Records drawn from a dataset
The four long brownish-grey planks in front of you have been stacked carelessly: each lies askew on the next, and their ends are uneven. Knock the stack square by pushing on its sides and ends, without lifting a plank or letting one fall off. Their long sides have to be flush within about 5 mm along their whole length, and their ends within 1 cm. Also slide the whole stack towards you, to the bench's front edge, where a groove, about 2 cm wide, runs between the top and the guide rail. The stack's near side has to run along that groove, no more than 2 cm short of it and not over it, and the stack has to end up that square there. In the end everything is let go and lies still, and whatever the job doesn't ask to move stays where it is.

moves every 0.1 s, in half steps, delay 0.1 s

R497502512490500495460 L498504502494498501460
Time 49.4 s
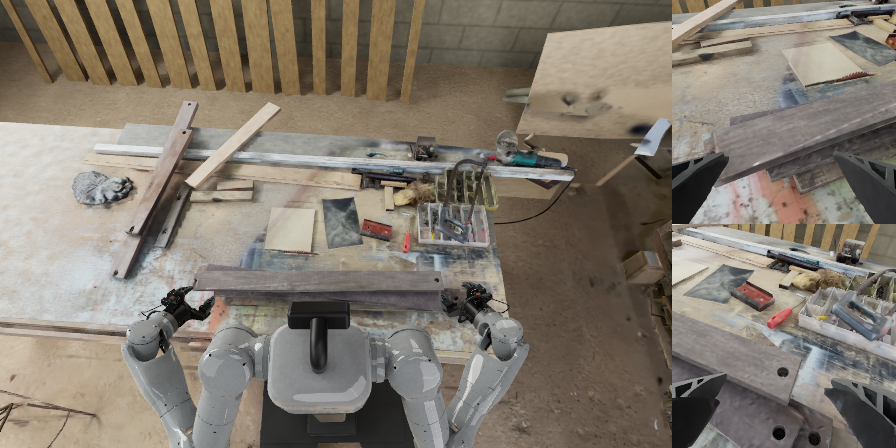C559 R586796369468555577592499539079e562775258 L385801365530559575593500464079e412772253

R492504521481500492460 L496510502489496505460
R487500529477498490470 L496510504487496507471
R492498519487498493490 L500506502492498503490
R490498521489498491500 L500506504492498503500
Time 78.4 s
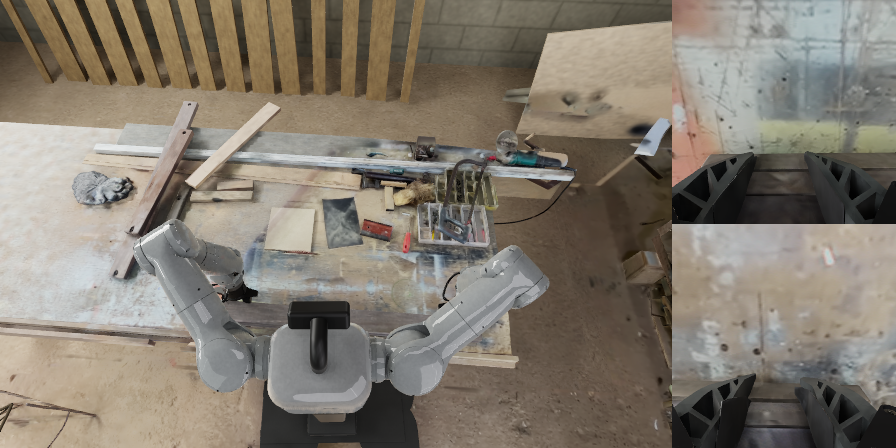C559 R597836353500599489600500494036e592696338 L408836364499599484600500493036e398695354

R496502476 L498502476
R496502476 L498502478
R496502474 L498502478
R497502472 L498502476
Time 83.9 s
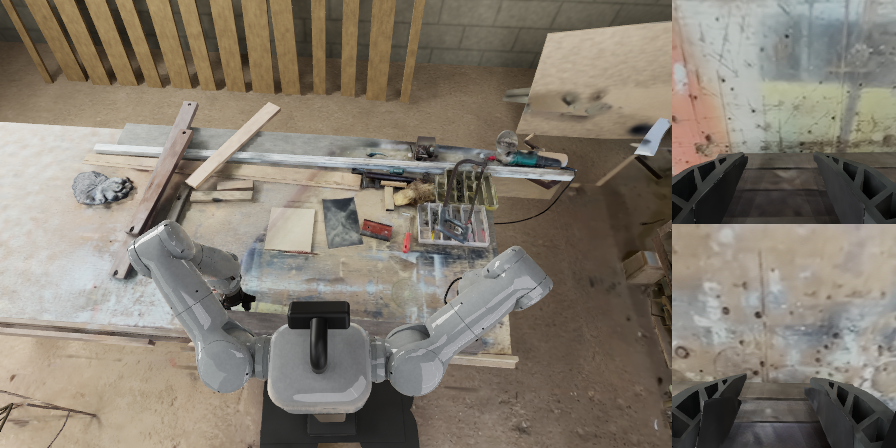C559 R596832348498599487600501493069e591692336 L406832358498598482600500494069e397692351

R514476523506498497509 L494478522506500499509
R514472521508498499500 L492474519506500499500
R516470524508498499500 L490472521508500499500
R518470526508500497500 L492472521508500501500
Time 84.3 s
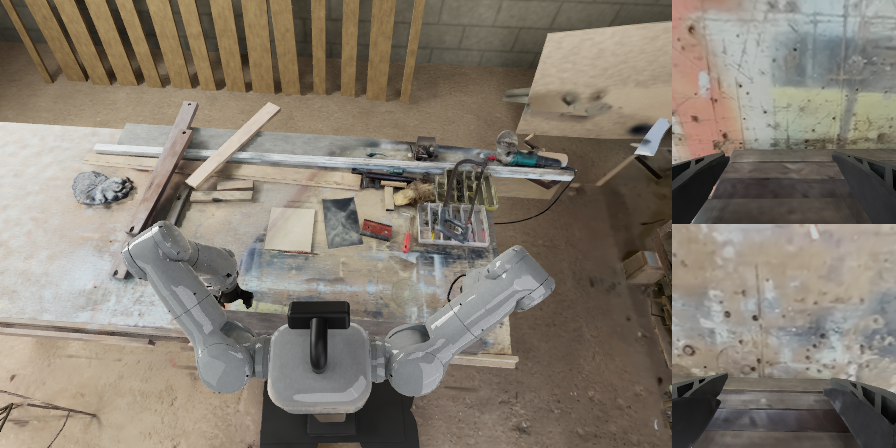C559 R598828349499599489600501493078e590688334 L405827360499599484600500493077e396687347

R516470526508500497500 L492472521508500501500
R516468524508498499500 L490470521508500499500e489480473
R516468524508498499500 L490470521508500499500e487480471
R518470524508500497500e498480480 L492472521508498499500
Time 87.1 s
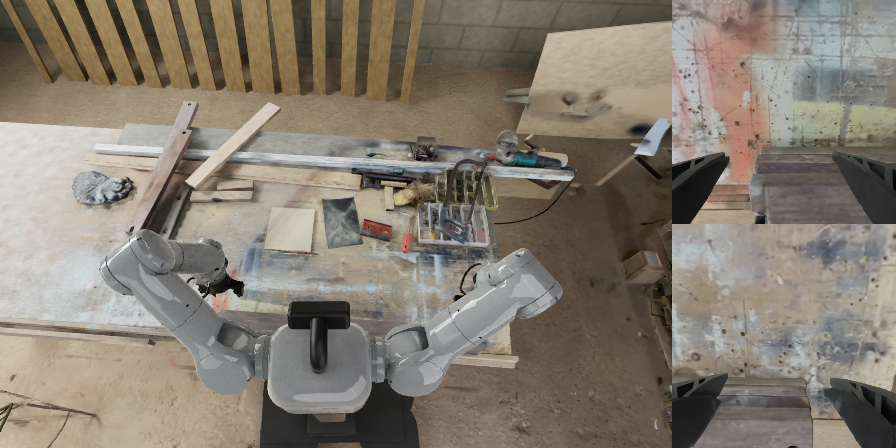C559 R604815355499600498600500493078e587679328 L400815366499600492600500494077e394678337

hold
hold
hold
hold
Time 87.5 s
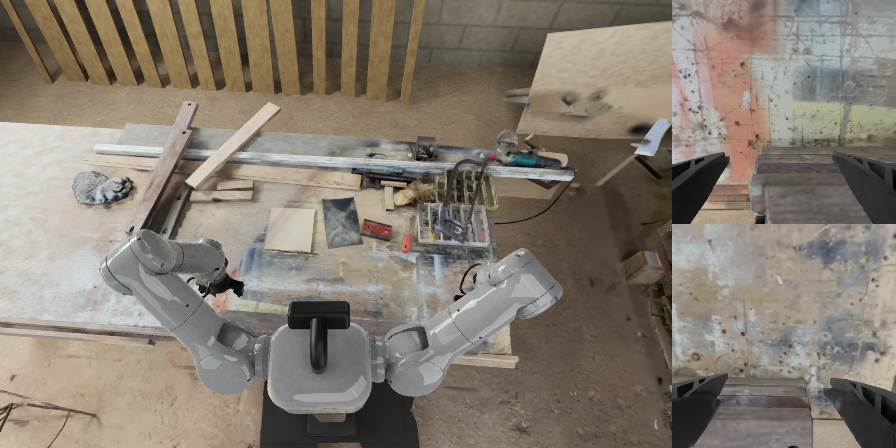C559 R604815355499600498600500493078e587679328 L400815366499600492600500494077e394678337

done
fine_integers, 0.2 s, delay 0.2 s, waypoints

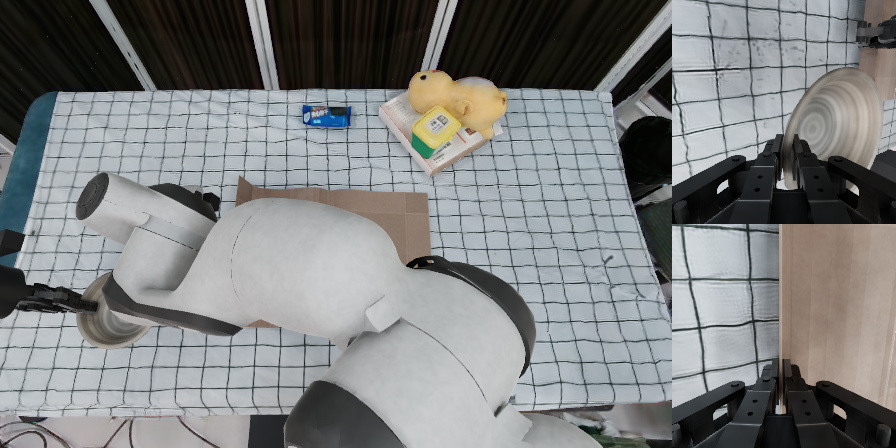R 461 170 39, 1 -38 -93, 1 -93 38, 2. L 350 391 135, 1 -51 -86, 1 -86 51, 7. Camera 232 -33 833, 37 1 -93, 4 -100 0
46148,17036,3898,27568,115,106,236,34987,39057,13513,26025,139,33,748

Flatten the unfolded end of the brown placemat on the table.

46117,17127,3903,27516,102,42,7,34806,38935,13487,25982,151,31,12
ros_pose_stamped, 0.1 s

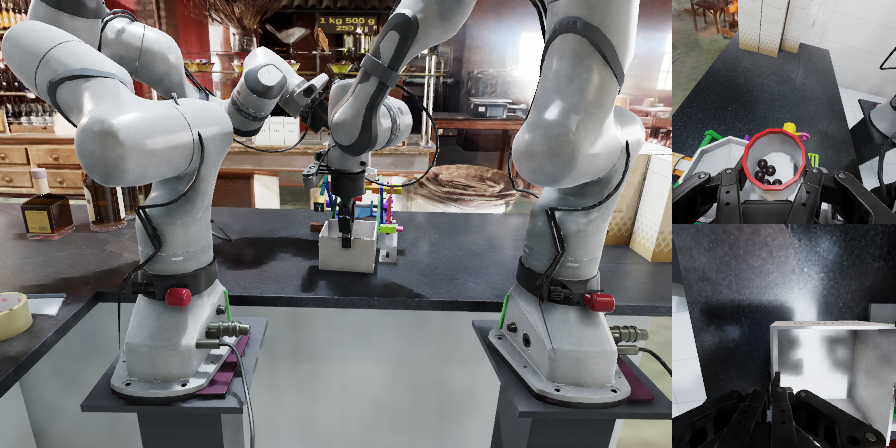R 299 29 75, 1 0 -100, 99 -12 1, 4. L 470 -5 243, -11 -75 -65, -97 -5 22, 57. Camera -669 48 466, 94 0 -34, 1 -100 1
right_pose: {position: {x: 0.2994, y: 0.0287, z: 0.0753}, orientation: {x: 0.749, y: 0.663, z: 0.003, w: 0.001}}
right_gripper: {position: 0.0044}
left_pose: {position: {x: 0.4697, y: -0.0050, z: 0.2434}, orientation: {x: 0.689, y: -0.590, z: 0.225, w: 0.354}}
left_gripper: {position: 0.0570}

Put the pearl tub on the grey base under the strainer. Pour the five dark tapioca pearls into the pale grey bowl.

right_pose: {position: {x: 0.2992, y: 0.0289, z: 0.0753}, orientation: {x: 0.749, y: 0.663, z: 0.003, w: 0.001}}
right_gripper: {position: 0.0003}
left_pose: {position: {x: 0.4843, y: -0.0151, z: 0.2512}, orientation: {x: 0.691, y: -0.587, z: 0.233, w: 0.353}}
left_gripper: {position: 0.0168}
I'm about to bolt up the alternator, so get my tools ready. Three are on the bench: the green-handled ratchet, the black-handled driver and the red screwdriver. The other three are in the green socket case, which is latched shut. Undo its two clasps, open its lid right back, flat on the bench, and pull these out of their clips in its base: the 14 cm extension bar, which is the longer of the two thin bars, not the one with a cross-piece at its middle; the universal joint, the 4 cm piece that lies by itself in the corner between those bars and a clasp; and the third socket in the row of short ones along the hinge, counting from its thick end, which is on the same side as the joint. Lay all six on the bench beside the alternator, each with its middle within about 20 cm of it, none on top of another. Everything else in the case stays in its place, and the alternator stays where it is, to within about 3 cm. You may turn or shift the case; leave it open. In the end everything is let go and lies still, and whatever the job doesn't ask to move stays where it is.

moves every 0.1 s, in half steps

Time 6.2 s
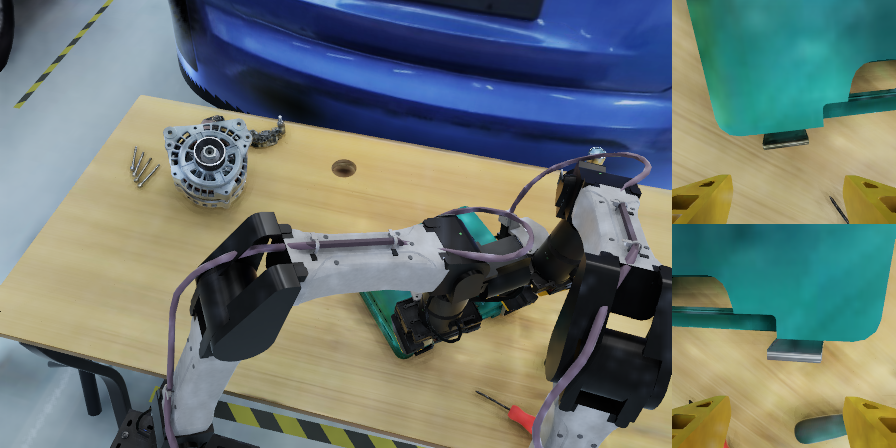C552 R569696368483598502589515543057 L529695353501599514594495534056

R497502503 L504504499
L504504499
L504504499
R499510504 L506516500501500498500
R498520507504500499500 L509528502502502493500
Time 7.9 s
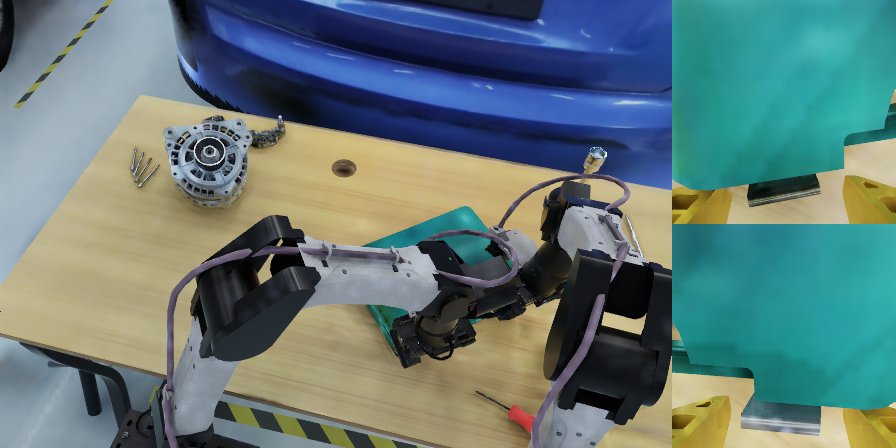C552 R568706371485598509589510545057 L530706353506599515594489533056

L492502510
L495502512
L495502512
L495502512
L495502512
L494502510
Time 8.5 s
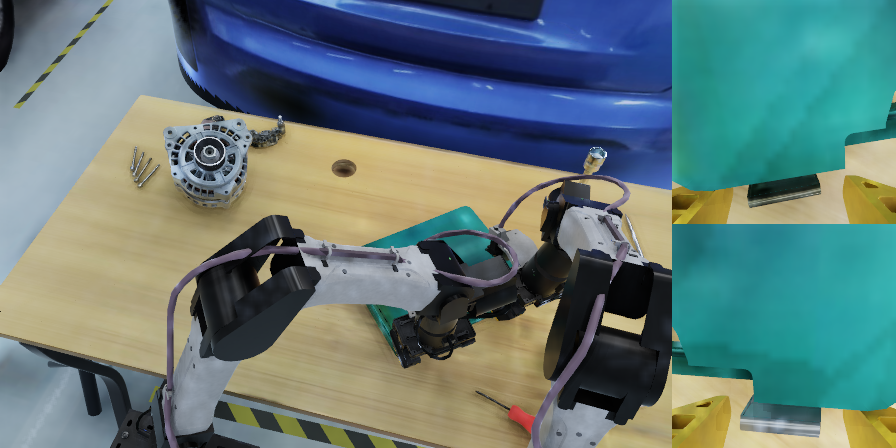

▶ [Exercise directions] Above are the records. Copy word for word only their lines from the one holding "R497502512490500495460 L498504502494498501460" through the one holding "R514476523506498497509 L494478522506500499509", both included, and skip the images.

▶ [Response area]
R497502512490500495460 L498504502494498501460
Time 49.4 s
C559 R586796369468555577592499539079e562775258 L385801365530559575593500464079e412772253

R492504521481500492460 L496510502489496505460
R487500529477498490470 L496510504487496507471
R492498519487498493490 L500506502492498503490
R490498521489498491500 L500506504492498503500
Time 78.4 s
C559 R597836353500599489600500494036e592696338 L408836364499599484600500493036e398695354

R496502476 L498502476
R496502476 L498502478
R496502474 L498502478
R497502472 L498502476
Time 83.9 s
C559 R596832348498599487600501493069e591692336 L406832358498598482600500494069e397692351

R514476523506498497509 L494478522506500499509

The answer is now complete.